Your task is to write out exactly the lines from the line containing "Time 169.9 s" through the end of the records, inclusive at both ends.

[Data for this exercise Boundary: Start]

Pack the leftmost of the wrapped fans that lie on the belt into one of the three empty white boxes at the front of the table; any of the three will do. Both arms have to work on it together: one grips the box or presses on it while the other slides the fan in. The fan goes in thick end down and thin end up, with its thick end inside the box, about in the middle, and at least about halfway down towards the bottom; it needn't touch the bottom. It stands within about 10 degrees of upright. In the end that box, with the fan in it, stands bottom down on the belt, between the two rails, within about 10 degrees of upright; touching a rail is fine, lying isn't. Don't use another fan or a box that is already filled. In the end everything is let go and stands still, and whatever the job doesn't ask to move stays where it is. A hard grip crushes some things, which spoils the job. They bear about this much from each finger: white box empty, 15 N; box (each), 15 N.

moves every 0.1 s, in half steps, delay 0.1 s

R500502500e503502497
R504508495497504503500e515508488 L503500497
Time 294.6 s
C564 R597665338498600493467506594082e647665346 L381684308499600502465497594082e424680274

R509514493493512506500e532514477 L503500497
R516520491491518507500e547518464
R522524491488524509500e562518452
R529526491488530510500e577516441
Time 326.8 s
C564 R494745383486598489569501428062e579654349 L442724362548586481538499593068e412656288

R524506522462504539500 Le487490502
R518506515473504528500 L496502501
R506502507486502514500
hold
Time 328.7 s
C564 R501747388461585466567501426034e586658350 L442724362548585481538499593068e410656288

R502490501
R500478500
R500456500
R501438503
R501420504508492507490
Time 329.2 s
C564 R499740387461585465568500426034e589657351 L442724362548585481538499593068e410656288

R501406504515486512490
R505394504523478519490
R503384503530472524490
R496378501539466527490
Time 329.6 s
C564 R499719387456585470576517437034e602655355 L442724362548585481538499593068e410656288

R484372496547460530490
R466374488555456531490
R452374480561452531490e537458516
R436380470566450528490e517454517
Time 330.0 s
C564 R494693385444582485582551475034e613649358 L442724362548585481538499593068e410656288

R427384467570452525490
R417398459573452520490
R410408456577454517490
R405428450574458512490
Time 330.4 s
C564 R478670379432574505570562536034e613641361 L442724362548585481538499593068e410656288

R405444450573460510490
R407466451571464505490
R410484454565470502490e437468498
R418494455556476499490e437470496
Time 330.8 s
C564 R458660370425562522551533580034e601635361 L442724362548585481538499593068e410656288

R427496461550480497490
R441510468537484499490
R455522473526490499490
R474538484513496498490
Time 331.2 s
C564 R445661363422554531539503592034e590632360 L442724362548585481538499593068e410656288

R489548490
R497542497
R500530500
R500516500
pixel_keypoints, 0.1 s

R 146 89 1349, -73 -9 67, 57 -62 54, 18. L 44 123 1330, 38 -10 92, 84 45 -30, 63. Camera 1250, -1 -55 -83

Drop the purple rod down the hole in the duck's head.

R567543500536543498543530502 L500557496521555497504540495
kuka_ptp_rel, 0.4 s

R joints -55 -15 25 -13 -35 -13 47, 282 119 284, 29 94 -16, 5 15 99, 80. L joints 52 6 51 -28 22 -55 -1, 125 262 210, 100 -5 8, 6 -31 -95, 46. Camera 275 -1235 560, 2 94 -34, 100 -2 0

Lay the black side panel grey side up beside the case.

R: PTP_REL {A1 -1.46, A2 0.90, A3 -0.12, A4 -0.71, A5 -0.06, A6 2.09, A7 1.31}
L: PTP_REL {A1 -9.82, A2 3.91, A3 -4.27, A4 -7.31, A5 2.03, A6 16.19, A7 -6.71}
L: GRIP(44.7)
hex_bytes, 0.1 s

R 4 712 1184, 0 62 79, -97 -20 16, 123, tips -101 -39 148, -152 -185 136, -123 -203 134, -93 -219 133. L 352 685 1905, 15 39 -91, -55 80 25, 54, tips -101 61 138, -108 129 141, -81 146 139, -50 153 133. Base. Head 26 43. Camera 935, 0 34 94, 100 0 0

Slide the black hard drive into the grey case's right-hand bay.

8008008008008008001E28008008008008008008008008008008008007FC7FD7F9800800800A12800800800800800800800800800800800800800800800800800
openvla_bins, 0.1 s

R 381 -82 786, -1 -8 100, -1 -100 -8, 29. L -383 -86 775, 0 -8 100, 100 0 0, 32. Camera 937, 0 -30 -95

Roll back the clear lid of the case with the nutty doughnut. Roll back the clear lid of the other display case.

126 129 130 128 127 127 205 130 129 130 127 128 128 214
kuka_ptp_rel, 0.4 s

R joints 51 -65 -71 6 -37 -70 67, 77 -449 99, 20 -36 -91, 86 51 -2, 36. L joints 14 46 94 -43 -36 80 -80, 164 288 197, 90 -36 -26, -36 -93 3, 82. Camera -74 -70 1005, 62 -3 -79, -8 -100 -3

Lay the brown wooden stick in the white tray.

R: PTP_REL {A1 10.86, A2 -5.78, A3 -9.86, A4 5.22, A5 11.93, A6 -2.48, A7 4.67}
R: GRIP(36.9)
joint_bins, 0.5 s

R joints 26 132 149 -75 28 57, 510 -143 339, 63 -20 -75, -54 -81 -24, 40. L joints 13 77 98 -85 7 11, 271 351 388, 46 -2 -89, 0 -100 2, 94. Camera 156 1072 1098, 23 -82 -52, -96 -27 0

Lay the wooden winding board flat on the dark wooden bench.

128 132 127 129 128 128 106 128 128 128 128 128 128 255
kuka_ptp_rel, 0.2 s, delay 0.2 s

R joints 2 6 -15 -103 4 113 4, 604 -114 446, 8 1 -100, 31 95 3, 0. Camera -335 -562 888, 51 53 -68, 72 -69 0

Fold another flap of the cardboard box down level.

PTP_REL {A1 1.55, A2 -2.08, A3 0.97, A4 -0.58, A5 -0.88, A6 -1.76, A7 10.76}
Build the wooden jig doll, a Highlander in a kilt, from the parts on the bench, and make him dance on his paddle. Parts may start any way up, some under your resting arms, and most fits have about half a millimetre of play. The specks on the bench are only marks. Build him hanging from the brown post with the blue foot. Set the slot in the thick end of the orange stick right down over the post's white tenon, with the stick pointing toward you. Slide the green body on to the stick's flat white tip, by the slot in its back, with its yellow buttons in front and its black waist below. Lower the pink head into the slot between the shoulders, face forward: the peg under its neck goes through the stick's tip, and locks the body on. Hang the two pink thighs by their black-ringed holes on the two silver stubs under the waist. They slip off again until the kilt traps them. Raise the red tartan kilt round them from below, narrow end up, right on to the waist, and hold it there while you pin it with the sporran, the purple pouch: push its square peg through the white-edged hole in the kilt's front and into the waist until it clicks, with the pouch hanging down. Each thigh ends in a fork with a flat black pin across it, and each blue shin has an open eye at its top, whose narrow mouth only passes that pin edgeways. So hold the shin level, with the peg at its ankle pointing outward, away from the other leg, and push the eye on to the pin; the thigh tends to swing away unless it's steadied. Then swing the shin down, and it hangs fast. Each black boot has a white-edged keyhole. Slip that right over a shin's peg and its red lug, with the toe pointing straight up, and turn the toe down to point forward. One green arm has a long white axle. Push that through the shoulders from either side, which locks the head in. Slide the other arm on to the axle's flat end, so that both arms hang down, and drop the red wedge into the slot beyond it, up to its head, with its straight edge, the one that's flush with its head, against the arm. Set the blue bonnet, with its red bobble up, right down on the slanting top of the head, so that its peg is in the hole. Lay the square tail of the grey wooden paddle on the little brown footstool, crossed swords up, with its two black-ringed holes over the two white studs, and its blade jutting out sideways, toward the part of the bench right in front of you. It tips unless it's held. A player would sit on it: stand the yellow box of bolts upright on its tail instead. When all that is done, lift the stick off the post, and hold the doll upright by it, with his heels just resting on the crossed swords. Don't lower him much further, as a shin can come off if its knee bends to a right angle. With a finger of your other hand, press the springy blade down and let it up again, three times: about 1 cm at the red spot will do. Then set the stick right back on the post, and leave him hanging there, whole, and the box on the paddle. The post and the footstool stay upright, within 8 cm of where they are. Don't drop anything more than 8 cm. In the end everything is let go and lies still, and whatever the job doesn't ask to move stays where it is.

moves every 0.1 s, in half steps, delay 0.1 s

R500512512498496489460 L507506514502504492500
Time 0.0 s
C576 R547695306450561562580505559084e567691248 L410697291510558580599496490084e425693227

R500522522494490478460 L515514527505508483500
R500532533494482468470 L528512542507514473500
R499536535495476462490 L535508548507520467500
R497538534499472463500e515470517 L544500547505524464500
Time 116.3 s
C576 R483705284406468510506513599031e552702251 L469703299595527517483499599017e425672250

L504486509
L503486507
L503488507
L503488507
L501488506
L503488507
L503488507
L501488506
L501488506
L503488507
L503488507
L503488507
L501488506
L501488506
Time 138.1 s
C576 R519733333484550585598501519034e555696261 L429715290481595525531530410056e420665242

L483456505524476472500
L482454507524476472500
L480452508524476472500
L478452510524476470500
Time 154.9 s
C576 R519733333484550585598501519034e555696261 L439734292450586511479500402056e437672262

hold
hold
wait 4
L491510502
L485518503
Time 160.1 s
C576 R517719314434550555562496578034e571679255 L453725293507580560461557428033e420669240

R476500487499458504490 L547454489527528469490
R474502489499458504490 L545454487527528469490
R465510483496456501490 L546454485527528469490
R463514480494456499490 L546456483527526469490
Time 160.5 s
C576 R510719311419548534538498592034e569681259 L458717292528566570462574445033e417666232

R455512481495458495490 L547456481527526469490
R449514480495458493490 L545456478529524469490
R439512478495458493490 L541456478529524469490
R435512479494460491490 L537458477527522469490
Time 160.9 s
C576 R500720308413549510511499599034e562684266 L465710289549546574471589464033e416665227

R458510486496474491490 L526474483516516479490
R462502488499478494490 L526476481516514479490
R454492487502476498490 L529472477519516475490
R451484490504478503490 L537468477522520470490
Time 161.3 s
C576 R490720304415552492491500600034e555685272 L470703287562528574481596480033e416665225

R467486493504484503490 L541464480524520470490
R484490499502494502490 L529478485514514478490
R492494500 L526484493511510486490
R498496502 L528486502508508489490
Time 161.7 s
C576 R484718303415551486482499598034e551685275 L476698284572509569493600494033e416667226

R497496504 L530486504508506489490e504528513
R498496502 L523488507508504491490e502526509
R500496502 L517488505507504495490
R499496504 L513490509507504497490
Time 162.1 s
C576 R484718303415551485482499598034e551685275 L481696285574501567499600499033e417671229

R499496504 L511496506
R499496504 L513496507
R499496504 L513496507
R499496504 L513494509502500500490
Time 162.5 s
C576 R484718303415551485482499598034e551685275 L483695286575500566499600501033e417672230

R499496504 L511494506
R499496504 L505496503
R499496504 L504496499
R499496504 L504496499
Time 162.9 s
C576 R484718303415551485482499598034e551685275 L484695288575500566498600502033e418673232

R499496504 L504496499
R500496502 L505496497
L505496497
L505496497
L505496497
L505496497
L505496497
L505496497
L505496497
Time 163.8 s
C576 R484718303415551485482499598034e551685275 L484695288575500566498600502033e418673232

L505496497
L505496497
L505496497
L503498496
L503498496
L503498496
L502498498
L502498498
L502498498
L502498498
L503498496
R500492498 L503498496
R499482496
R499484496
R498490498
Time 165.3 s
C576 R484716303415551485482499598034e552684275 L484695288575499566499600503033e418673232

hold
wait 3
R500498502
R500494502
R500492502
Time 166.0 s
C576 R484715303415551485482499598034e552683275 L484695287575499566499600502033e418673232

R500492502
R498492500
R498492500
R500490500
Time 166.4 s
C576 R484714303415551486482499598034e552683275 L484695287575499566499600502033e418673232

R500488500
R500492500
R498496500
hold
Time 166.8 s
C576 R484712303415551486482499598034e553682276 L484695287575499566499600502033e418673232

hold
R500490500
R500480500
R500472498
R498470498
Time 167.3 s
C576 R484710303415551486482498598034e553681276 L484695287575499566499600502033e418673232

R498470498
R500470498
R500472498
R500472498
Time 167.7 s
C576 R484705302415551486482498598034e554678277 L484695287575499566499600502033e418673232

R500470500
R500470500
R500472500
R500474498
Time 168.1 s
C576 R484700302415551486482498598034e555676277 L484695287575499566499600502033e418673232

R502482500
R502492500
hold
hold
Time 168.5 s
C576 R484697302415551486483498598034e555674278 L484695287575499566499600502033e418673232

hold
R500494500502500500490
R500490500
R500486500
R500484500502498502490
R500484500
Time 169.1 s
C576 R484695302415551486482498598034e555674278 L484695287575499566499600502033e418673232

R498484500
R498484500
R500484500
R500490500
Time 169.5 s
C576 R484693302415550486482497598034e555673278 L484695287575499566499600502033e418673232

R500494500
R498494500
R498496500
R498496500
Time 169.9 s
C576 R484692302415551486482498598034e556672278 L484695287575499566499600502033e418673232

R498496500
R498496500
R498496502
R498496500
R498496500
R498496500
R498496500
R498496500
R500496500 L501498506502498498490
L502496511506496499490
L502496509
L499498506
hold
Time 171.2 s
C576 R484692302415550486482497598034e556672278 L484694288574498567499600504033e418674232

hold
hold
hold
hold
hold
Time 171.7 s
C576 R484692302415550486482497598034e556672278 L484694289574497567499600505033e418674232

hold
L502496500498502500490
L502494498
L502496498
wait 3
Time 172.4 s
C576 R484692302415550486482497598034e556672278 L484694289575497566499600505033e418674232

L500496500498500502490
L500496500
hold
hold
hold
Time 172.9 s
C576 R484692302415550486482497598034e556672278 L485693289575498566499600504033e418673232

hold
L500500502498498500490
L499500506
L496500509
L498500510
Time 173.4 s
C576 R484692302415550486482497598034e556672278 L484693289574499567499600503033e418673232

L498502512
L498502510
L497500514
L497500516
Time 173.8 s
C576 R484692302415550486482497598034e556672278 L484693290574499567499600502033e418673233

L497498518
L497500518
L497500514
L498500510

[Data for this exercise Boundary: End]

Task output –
Time 169.9 s
C576 R484692302415551486482498598034e556672278 L484695287575499566499600502033e418673232

R498496500
R498496500
R498496502
R498496500
R498496500
R498496500
R498496500
R498496500
R500496500 L501498506502498498490
L502496511506496499490
L502496509
L499498506
hold
Time 171.2 s
C576 R484692302415550486482497598034e556672278 L484694288574498567499600504033e418674232

hold
hold
hold
hold
hold
Time 171.7 s
C576 R484692302415550486482497598034e556672278 L484694289574497567499600505033e418674232

hold
L502496500498502500490
L502494498
L502496498
wait 3
Time 172.4 s
C576 R484692302415550486482497598034e556672278 L484694289575497566499600505033e418674232

L500496500498500502490
L500496500
hold
hold
hold
Time 172.9 s
C576 R484692302415550486482497598034e556672278 L485693289575498566499600504033e418673232

hold
L500500502498498500490
L499500506
L496500509
L498500510
Time 173.4 s
C576 R484692302415550486482497598034e556672278 L484693289574499567499600503033e418673232

L498502512
L498502510
L497500514
L497500516
Time 173.8 s
C576 R484692302415550486482497598034e556672278 L484693290574499567499600502033e418673233

L497498518
L497500518
L497500514
L498500510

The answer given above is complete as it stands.